A study released yesterday attempts to answer that important question, dividing adolescent girls into groups like “Jocks,” “Burnouts,” and “Alternatives,” and discovering that their peer groups are the most important deciding factor. From the press release:
The central theme of the study is that peer groups of teenage girls best determine their attitude towards their bodies, dieting and exercise. Some points to note are that athletic teens (part of the jock peer group) had the most healthy attitude, while those who were not part of any group had the most negative attitude and were the most likely to diet or over exercise.

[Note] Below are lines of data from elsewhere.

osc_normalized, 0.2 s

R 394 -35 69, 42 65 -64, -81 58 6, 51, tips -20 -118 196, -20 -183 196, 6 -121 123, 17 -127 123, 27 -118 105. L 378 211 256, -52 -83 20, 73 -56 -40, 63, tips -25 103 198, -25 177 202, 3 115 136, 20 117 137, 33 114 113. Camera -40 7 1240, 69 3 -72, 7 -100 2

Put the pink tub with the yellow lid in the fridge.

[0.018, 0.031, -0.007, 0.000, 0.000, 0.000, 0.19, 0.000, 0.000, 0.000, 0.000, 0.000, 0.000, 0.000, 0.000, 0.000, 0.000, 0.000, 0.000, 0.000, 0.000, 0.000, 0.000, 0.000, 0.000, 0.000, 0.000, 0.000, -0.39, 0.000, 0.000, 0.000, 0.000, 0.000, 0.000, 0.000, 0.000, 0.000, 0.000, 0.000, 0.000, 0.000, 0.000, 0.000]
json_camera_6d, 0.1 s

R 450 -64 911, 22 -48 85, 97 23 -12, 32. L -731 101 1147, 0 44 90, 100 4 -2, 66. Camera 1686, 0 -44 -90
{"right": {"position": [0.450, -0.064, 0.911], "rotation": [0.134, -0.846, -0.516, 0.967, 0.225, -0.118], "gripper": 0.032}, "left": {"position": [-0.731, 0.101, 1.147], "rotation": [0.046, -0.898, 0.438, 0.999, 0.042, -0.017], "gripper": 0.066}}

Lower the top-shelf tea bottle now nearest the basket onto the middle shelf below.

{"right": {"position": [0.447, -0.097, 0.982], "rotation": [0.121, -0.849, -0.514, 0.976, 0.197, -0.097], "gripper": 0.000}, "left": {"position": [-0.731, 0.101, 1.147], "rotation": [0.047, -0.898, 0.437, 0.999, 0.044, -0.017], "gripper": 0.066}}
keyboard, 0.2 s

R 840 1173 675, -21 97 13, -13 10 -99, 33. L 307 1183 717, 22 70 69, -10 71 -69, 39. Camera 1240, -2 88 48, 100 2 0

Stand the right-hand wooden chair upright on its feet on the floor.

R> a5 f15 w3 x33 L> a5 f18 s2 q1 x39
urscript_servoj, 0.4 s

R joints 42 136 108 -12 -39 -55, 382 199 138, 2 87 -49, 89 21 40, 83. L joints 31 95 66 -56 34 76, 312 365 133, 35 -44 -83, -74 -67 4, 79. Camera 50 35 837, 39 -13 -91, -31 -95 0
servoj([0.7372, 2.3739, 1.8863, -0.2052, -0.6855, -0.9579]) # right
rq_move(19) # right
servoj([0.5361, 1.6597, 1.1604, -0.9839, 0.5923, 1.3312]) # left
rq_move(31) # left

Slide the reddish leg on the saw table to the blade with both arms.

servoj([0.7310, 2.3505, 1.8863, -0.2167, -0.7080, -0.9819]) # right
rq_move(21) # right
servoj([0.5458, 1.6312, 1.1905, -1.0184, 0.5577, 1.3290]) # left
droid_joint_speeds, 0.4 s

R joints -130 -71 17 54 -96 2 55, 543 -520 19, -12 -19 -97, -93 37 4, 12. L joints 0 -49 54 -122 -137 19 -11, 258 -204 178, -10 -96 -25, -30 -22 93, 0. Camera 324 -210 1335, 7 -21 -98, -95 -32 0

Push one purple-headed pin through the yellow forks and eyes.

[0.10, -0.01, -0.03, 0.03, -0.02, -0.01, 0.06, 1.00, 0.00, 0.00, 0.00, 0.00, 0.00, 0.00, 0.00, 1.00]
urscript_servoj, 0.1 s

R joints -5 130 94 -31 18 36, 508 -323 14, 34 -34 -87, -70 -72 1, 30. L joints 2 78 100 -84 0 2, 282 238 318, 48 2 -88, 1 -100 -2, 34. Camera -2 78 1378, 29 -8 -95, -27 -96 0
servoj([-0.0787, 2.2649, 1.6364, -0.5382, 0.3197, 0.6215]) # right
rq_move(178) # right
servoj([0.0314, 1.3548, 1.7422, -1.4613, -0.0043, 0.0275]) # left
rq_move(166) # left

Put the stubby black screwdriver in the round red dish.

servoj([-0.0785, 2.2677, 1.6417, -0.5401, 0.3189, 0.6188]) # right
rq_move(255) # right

Here’s a more sciency excerpt:
[G]irls identifying with athletic peers (‘Jocks’) were less concerned about their own weight and seemed less likely to be trying to control their weight. Girls identifying with non–conformist peers (‘Alternatives’) were more concerned about their weight and appearance and more likely to be actively trying to lose weight. The girls who identified with those who skip school and often get into trouble (‘Burnouts’) believed their peers valued thinness and dieting. Finally, girls who did not belong to any particular peer group were the most likely to use slimming strategies.
It’s kind of ironic that the non-conformists turned out to be more obsessed with weight than the other groups. So what were you: a Jock? A Burnout? An Alternative? A Vampire Groupie? (Yes, I have been reading the Twilight series. No, that’s not a real peer group. Sadly.) Do you think your peer group had any effect on your attitude towards your weight?
I personally was a Nerd, not brave enough to play sports, and all my pressure came from home and from my own brain. My peer group never pressured me, as far as I can remember. Of course I’m speaking of high school: in junior high, I simply didn’t have any friends. What about you? What about your daughters?